From: 3blue1brown

The calculus of the backpropagation algorithm relies heavily on the chain rule [00:00:25]. This application of the chain rule in machine learning has a distinct feel compared to how it’s typically approached in introductory calculus courses [00:00:28].

Understanding Cost Function Sensitivity

The primary goal is to determine how sensitive a network’s cost function is to its various weights and biases [00:00:49]. This understanding is crucial for making adjustments that efficiently decrease the cost function during the training process [00:00:55].

Simple Network Example (Single Neuron Per Layer)

To illustrate, consider an extremely simple network where each layer contains only a single neuron [00:00:43].

The following terms are used:

  • a(L): Activation of the last neuron in layer L [00:01:05].
  • a(L-1): Activation of the previous neuron in layer L-1 [00:01:10].
  • y: The desired output value for a given training example [00:01:27].
  • C0: The cost of the network for a single training example, calculated as (a(L) - y)^2 [00:01:32].
  • w(L): The weight connecting the previous neuron to the last neuron [00:01:49].
  • b(L): The bias of the last neuron [00:01:55].
  • z(L): A special name given to the weighted sum w(L) * a(L-1) + b(L) before it’s passed through a nonlinear activation function (e.g., sigmoid or ReLU) [00:02:01].

The flow of computation can be conceptualized as: w(L), a(L-1), b(L)z(L)a(L)C0 (along with y) [00:02:10].

Applying the Chain Rule

The goal is to determine the derivative of C with respect to w(L) (∂C/∂w(L)) to understand how sensitive the cost function is to small changes in this weight [00:02:41].

A tiny nudge to w(L) causes a nudge to z(L), which nudges a(L), directly influencing the cost C [00:03:11]. The chain rule breaks this down:

∂C/∂w(L) = (∂C/∂a(L)) * (∂a(L)/∂z(L)) * (∂z(L)/∂w(L)) [00:03:45]

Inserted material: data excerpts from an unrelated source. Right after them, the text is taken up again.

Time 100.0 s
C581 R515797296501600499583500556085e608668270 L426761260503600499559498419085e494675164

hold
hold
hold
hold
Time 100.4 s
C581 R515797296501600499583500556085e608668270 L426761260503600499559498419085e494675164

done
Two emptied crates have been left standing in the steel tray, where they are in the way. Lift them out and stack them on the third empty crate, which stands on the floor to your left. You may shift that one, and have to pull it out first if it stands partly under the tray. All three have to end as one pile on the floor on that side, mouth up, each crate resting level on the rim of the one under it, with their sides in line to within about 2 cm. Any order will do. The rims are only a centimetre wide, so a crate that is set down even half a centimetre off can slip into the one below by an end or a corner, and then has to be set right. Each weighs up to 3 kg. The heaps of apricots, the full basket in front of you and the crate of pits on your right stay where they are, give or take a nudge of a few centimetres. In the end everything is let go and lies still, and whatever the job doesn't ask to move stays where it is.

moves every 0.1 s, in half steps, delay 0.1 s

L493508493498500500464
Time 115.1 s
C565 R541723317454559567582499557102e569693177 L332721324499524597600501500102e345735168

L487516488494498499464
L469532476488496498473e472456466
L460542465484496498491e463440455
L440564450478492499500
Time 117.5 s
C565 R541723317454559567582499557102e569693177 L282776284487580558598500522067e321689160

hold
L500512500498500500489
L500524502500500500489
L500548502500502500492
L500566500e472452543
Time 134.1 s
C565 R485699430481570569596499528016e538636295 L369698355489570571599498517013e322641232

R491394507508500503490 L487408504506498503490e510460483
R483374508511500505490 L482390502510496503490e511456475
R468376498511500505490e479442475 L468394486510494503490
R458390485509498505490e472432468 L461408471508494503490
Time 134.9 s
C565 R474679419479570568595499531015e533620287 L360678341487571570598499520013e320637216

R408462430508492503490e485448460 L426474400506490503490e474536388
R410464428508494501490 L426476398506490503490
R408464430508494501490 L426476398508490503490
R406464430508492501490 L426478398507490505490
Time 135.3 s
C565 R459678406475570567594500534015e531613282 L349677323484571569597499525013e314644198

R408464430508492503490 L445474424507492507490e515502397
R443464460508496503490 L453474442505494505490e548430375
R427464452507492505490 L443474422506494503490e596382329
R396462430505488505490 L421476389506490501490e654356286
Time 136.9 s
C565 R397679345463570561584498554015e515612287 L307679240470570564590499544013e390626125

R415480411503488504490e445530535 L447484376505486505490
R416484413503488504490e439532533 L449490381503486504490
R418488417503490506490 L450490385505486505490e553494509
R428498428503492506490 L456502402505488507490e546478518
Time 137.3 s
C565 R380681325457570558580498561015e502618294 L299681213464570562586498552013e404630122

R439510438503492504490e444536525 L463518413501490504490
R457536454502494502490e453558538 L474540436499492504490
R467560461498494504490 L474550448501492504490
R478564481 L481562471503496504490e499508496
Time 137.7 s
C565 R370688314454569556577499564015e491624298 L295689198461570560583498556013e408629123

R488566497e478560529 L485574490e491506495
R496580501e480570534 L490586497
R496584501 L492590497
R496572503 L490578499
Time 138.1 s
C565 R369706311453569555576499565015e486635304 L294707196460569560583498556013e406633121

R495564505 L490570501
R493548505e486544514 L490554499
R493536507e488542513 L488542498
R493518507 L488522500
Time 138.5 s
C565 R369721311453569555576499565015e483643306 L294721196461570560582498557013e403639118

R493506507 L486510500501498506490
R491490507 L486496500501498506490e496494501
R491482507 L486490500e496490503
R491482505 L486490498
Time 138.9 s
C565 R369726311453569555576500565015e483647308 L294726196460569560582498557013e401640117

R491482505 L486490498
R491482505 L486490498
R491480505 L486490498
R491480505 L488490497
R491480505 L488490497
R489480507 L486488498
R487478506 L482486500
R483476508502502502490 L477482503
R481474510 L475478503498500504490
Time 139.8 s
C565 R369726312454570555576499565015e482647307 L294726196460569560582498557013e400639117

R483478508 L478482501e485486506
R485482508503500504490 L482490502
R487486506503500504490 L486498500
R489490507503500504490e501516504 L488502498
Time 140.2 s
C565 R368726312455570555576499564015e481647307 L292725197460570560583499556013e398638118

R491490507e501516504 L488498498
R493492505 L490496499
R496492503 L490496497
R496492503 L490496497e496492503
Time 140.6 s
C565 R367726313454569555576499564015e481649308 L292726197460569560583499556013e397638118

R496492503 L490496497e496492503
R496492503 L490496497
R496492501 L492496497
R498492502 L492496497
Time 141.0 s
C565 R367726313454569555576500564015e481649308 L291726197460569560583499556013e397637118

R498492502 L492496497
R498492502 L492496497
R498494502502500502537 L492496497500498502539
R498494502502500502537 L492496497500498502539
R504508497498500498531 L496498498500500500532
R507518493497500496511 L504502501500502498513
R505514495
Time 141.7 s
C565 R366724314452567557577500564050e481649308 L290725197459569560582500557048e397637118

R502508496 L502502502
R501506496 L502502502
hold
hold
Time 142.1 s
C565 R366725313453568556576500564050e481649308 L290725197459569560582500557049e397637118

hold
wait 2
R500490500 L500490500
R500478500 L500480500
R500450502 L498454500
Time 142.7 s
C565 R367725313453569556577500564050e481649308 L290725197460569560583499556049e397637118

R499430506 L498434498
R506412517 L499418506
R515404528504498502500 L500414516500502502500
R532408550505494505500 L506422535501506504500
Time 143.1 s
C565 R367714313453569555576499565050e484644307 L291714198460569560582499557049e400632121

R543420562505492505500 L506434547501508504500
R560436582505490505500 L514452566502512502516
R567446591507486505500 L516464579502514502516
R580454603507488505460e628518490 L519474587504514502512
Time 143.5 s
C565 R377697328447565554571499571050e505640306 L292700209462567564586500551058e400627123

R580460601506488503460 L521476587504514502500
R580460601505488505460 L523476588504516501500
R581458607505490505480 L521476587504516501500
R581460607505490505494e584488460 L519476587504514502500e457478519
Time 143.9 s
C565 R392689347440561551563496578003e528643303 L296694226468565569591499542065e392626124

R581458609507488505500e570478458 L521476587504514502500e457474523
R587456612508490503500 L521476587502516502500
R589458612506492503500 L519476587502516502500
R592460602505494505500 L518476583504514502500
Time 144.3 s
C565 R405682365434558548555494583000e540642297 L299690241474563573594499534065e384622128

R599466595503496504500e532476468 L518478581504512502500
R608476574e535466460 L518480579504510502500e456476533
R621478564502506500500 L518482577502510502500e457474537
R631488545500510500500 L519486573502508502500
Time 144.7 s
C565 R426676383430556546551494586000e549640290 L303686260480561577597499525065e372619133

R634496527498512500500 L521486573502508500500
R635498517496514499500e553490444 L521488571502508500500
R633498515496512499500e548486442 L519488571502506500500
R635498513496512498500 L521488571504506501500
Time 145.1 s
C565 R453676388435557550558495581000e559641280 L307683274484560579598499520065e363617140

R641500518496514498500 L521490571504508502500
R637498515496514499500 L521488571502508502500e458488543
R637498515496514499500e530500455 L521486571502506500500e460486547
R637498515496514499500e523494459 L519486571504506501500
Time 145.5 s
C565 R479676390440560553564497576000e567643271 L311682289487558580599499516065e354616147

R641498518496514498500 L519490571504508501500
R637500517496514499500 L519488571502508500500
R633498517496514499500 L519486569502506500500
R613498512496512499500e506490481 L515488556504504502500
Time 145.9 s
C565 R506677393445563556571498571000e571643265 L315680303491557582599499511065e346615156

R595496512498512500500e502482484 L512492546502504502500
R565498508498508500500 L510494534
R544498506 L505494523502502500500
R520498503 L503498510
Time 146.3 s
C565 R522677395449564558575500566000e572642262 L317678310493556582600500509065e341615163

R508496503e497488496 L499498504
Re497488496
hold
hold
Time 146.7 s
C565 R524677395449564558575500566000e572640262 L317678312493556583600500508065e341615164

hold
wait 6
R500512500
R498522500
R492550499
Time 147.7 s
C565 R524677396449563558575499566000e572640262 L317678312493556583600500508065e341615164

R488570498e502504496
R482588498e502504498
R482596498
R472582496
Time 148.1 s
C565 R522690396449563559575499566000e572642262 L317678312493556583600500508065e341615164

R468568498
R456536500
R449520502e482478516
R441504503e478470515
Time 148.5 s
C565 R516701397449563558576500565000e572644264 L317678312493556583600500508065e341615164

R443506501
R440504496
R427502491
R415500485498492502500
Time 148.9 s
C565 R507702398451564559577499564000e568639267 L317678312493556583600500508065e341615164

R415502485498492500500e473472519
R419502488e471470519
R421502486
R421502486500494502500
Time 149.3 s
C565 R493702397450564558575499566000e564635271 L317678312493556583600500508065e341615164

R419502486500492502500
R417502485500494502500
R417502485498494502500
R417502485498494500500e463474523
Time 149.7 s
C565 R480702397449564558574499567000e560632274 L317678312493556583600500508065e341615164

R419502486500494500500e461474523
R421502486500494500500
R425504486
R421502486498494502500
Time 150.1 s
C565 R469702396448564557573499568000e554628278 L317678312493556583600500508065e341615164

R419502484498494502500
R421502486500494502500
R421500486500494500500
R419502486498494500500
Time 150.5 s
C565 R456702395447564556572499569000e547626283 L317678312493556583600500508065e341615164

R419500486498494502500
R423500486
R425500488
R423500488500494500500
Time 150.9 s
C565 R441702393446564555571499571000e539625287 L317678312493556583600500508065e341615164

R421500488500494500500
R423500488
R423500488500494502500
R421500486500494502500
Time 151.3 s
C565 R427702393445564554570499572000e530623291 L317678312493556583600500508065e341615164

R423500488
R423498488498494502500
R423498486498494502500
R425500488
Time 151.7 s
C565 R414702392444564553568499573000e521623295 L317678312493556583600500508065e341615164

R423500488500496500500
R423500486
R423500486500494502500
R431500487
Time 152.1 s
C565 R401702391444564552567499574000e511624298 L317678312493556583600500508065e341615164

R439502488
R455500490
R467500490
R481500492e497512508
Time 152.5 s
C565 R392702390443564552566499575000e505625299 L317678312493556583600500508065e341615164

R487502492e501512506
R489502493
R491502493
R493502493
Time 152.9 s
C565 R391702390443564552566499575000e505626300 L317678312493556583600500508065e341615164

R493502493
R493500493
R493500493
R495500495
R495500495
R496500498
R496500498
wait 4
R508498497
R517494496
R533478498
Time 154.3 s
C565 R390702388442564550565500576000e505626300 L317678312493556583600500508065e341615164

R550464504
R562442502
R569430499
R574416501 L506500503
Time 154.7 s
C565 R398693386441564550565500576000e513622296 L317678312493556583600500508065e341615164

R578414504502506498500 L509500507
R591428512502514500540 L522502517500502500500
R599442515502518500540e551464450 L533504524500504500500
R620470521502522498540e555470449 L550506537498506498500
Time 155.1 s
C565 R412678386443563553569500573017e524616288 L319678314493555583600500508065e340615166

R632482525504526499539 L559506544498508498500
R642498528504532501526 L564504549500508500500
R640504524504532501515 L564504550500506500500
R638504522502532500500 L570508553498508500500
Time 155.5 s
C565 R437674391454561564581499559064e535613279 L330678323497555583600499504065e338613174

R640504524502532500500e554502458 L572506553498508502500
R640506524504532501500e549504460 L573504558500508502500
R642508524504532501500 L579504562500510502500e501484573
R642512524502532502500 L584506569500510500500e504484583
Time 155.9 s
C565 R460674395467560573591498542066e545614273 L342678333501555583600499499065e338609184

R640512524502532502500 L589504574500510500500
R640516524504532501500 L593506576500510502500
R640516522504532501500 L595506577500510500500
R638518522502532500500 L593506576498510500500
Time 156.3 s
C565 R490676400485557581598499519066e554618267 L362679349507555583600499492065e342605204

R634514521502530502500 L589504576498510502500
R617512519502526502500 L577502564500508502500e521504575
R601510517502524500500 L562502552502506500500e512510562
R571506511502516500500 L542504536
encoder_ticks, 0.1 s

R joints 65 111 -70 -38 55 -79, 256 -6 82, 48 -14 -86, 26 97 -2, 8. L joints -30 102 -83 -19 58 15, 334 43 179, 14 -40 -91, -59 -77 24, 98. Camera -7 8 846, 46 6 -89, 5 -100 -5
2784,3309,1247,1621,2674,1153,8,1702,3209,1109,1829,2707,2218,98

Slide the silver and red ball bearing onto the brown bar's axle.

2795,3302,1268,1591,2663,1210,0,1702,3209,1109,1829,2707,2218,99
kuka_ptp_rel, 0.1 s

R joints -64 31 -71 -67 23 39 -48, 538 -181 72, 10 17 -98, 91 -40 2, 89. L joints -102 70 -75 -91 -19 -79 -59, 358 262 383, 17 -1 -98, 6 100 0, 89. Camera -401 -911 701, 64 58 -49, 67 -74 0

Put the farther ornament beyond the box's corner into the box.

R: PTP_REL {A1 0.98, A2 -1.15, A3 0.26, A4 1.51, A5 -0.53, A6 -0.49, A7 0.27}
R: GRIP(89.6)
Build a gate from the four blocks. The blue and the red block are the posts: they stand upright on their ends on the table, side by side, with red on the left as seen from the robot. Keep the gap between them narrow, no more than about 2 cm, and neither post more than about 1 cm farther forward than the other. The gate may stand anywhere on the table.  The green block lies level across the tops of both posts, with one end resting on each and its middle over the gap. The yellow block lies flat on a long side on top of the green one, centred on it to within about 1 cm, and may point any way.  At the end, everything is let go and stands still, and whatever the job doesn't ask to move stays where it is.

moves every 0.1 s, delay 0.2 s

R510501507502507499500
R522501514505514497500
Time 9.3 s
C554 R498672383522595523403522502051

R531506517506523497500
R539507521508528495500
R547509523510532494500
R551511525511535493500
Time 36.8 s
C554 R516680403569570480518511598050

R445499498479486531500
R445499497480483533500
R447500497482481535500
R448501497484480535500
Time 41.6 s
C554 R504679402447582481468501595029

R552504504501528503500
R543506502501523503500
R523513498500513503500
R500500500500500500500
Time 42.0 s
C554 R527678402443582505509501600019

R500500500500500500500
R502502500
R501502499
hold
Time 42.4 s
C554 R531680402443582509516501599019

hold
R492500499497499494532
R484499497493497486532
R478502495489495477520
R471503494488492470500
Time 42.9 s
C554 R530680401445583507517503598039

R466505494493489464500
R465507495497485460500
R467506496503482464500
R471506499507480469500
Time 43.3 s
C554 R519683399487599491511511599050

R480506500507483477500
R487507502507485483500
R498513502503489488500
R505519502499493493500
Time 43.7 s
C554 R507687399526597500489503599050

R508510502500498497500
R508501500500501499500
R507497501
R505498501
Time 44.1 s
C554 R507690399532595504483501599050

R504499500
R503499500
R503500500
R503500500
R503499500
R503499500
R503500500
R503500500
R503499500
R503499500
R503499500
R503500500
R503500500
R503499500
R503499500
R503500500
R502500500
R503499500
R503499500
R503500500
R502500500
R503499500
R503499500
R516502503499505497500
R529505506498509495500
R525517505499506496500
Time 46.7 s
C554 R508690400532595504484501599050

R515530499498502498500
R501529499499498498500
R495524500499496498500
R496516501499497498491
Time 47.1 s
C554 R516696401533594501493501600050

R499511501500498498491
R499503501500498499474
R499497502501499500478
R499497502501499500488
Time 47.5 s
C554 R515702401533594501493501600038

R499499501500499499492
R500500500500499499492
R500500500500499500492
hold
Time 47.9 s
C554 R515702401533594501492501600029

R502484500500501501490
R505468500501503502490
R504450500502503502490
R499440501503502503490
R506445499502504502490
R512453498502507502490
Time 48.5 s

Let’s compute the relevant derivatives for this simple case:

  • ∂C/∂a(L): This derivative is 2 * (a(L) - y) [00:04:07]. Its size is proportional to the difference between the network’s output and the desired output, indicating that larger differences mean even slight changes can significantly impact the cost [00:04:13].
  • ∂a(L)/∂z(L): This is simply the derivative of the chosen nonlinear function (e.g., sigmoid) [00:04:27].
  • ∂z(L)/∂w(L): This derivative is a(L-1) [00:04:37]. This means the influence of a small weight adjustment on the last layer depends on the strength of the previous neuron’s activation [00:04:53].

Gradient Components

  • Sensitivity to Bias b(L): The sensitivity of the cost to the bias b(L) is almost identical to that of the weight, just replacing ∂z(L)/∂w(L) with ∂z(L)/∂b(L) [00:05:46]. The derivative ∂z(L)/∂b(L) comes out to be 1 [00:05:58].
  • Sensitivity to Previous Activation a(L-1): To propagate backwards, it’s also important to understand how sensitive the cost function is to the activation of the previous layer, a(L-1) [00:06:10]. The initial derivative in the chain rule expression, ∂z(L)/∂a(L-1), comes out to be w(L) [00:06:15]. This allows for iterating the chain rule backwards to determine sensitivity to earlier weights and biases [00:06:33].

Extending to Multiple Neurons Per Layer

While the single-neuron example is simple, the process scales well to layers with multiple neurons [00:06:47]. The core equations remain largely the same, requiring only additional indices to track specific neurons [00:06:51].

  • Activation Indexing: a(L) is augmented with a subscript, e.g., a(L)j, to indicate which neuron within layer L it represents [00:06:59]. k might index neuron in layer L-1, and j in layer L [00:07:07].
  • Cost Function: The cost function is updated to sum the squares of differences for all neurons in the last layer: Sum over j of (a(L)j - yj)^2 [00:07:15].
  • Weight Indexing: Weights gain additional indices to specify source and destination neurons, e.g., w(L)jk for the weight connecting neuron k in L-1 to neuron j in L [00:07:33].
  • Derivative Complexity: The chain-rule derivative expression for a specific weight still looks essentially the same [00:08:15]. However, the derivative of the cost with respect to an activation in a previous layer (L-1) becomes more complex because that neuron influences the cost through multiple paths (i.e., through multiple neurons in the next layer), and these influences must be summed up [00:08:32].

Once the sensitivity of the cost function to activations in a given layer is known, the process can be repeated backwards for all weights and biases feeding into that layer [00:09:03]. These chain rule expressions provide the derivatives that determine each component in the gradient vector, which is used to minimize the network’s cost by repeatedly stepping “downhill” [00:09:23]. This is the fundamental mechanism behind how neural networks learn [00:09:15].